Regardless of the device or channel, your bank should be able to interface with this complete ecosystem—to be available where the customer needs it, rather than forcing the customer to jump through additional hoops to complete a financial task. A digital branch doesn’t make customers come to it; it brings banking to the customer’s digital context.
This shift should unleash a deluge of execution questions within most banks. Does your C-suite even see the ecosystem eventuality? Or are they forming strategies according to 1999 or 2008 technology landscapes—to the “last battles”? Do you have a “digital branch team”? Do you know the makeup of such a team? How many and what kind of branch teams should there be? How should you fund these teams? What are the core metrics and KPIs you should use to measure progress and align and incentivize the workforce around the new digital vision? Does your bank even possess the technology infrastructure to execute a digital branch strategy?

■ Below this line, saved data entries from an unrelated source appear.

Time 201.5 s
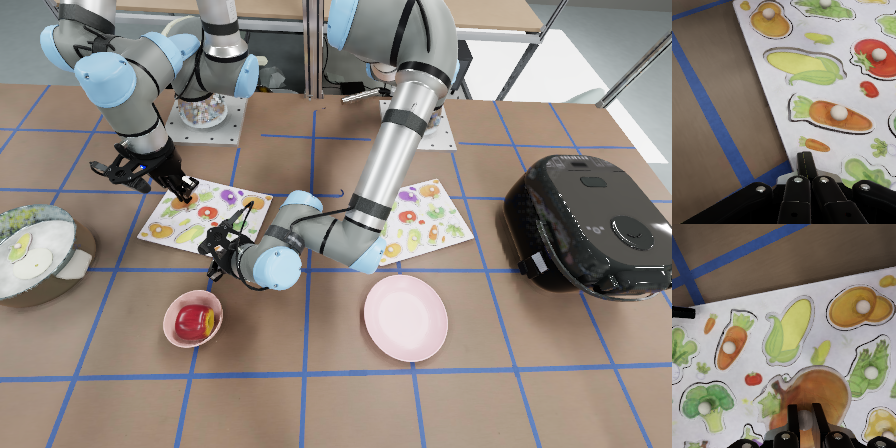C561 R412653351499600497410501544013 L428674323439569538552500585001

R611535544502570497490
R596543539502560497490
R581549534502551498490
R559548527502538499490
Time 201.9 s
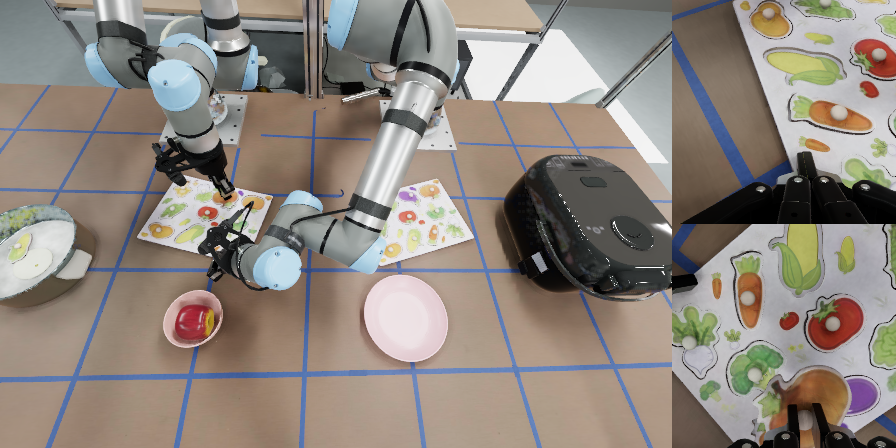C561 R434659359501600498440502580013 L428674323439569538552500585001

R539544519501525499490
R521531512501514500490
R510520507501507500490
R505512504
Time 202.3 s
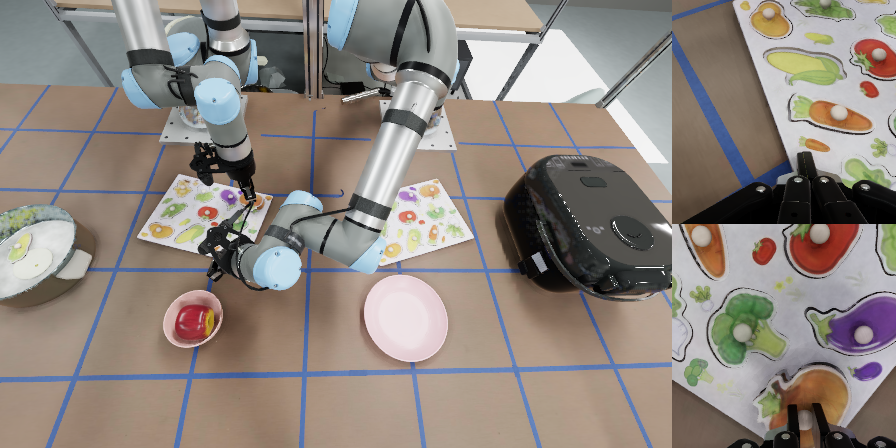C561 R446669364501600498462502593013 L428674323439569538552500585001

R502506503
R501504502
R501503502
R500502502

There are thorny, strategic questions that the C-suite should come to grips with and resolve for the entire organization to have a framework within which to execute a digital branch strategy. For example, if you’re the CMO, you should lay out what it means for the bank’s brand to be operating in some other brand’s software experience. If you’re the CRO, you should guide teams on how to safely provision financial services in an experience that may be outside the control of your bank.
But regardless of your title or the specific challenge, if your job is to help build a healthy digital strategy for your bank, you must remember that financial services themselves are not what customers want—they are enablers of what customers want. Consequently, your bank’s website or mobile application is not a “destination” that customers care about in the first place; it’s a means to an end.

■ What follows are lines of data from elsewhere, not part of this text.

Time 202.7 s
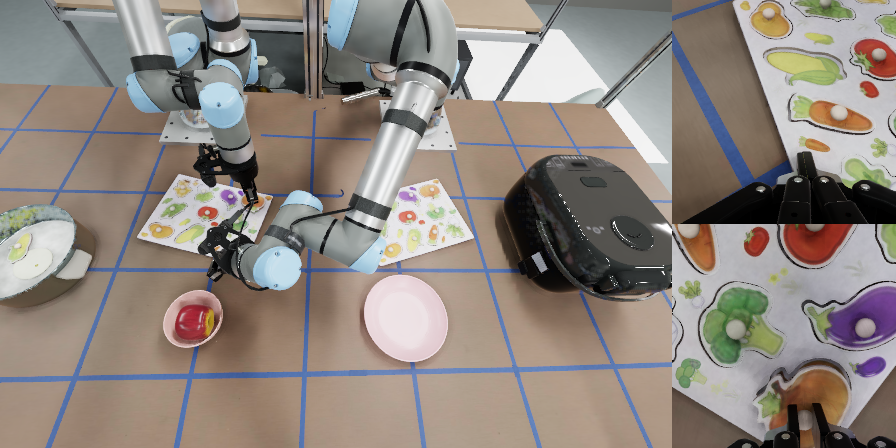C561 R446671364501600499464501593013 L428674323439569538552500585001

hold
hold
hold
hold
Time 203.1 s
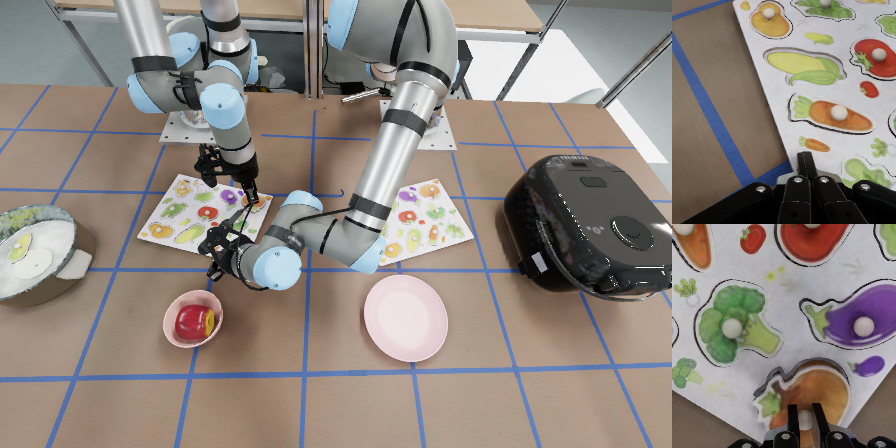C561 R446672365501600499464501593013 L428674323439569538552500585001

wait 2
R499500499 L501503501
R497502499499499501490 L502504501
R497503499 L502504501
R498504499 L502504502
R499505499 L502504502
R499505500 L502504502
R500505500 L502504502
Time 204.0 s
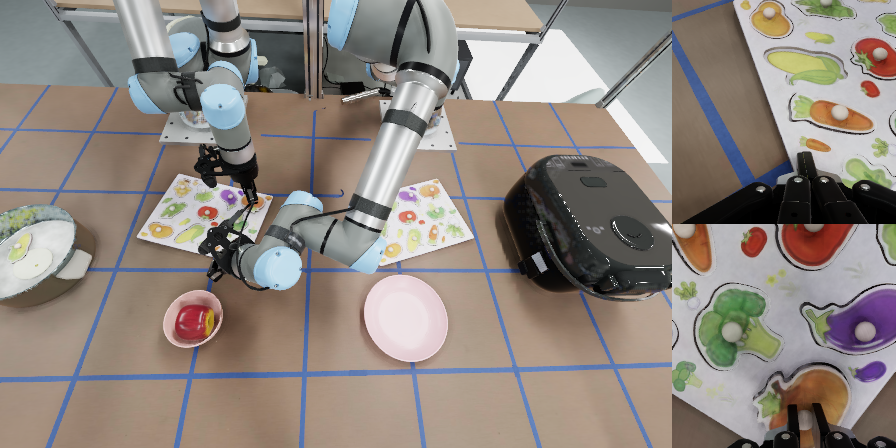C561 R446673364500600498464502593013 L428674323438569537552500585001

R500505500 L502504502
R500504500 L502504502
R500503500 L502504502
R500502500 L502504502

People don’t want a mortgage—they want a home. People don't want a statement—they want to manage their money. They don’t want a credit card—they want an easy way to pay for things over time. Corporate treasurers don’t want to log into a bank website—they want to manage their company’s cash positions and manage exposure to foreign exchange.
Customers get value from a financial service in the context of whatever it is they are trying to accomplish. If a CFO discovers his payables will exceed cash and receivables for the month, she wants to resolve this problem now within her accounting system—not later after triaging actions across multiple applications or going to a branch to talk to someone in person.
If a customer is considering a large purchase, they want financing options presented in the same space, not through some separate, siloed process. Presenting services when they’re meaningful, rather than trying to force customers into specific channels or experiences, produces the least amount of customer friction.
This is the logical trajectory for a digital bank—to be cohesively embedded into the software experiences its customers use, enabling a friction-free consumption experience. The digital bank isn’t an app or a destination—it’s a financial services platform, with an ecosystem of partners extending its reach via a digital branch network.